My best guess is that in the near future after internalizing all of the information in this sparkling wine class, passing the final exam, and then assembling my time machine, I have traveled back to Tasmania in the 1880s to build my mining empire to fund my wine venture.  It’s very exciting to know I have succeeded.  I am more focused than ever in passing this class with merit knowing my guaranteed future (or past) as a Tasmanian Wine Baron.  Although, if I now know I have already accomplished my goal, perhaps I can slack off knowing it’s all going to happen anyway.  Wait.  It has already happened.  But if I slack off, will I fail and then that paragraph disappear in the reading because I have not grasped the material?  Will I change the past tomorrow by not focusing on the now?  And if it does change, will I remember I read it in the first place?  Goddammit this time travel business is complicated.

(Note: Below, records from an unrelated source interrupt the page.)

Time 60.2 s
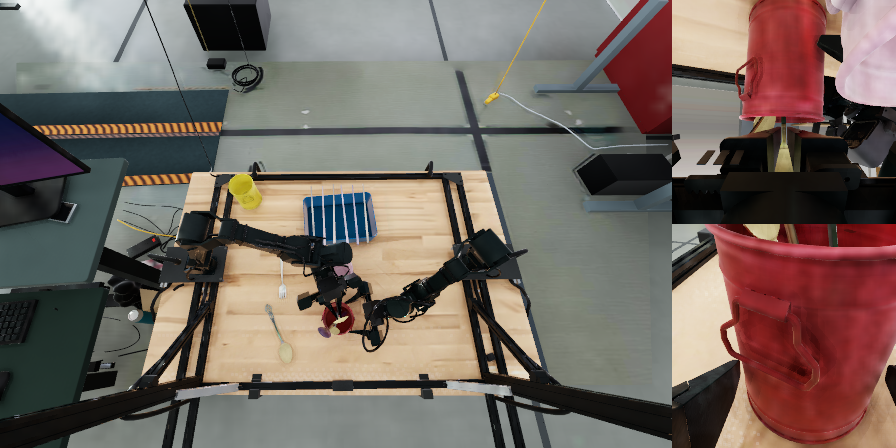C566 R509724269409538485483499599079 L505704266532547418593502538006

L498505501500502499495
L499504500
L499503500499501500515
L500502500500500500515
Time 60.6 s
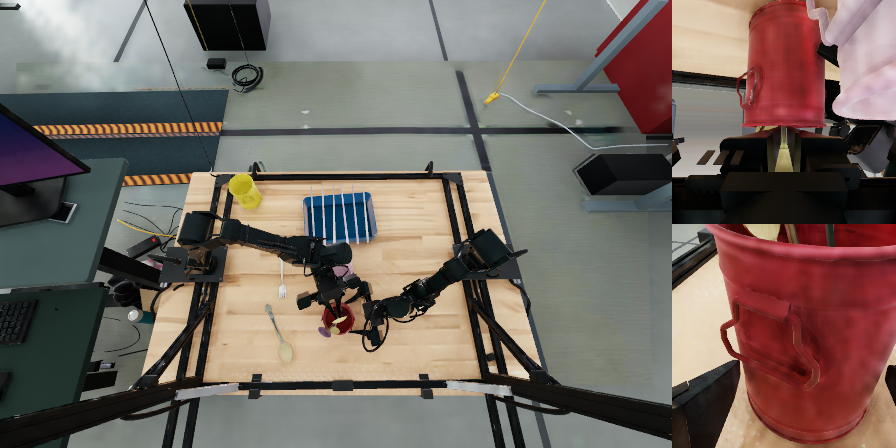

Let’s get back to basics.  Here’s what I know.  Everything goes great for me as Hans Irvine.  I am rich and powerful.  I corner the market.  I then head to London to deal with a gastric ulcer and it appears that things don’t go well for me there.  I die in 1922.  This is obviously a great concern as my plan has always been to corner the market, return to the present year, and enjoy my further expanded empire without dealing with 1922 English medical tortures to my digestive system.  There must be horrible steel drills and “tonics” they force down my throat in a London Hospital in that era.  I better look into my ulcer treatment now.  I don’t want to be screaming about needing to fix my time machine in the 1922 London hospital.  They will throw me in “the mad house”.  That’s no picnic in there friend.  

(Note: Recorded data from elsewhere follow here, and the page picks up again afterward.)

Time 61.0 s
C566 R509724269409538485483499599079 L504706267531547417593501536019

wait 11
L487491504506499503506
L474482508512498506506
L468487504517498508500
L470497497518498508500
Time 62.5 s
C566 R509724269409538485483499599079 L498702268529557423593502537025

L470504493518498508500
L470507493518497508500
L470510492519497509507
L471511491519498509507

I am not positive why I will change my name to Hans Irvine in the future.  Wait.  That’s isn’t going to happen.  It already happened because of something I have yet to do.  I did that in Australia in the late 1800s based on a decision I will make in the future when I go to the past.  Well, regardless, Hans Irvine is obviously a made up name.  I must have combined a foreign sounding name like Hans with that celebrity chef guy with the big body and pinhead Robert Irvine.  We did a TV show episode of “Dinner Impossible” with him in the band once at the Rock Hall.  That explains that.  I probably panic when I run into my Aboriginal henchmen.  “Greg Miller” doesn’t sound very Australian Wine Baron.  I need to blend in, be one of them.  I need to fit the part.  A dude named “Hans Irvine” will send miners to their death to make a buck.  “Hans Irvine” will exploit workers at textile mills to make his fortune.  A guy named Hans Irvine grows a big bushy mustache and grows introspective staring at the fire while speaking with great certainty of his vision of The Future.  I think I will like being Hans Irvine.  Well, with the exception of that gastric ulcer situation.  I need to figure a way out of that.     
   

As you proceed with your day wondering about the idea of destiny versus free will, think of me.  I am right now spitting out Cava into a plastic bucket invigorated with the certainty that I have succeeded beyond my wildest dreams.  I am free of nagging regrets and fears.  It all works out for me, exactly as I have foreseen.  My scheme has succeeded.  As you float about the cosmos completely unmoored, I have found the answers.  I have rigged the game.  I have broken the time space continuum for my own personal gain.  I have made my own destiny.  I am Hans Irvine.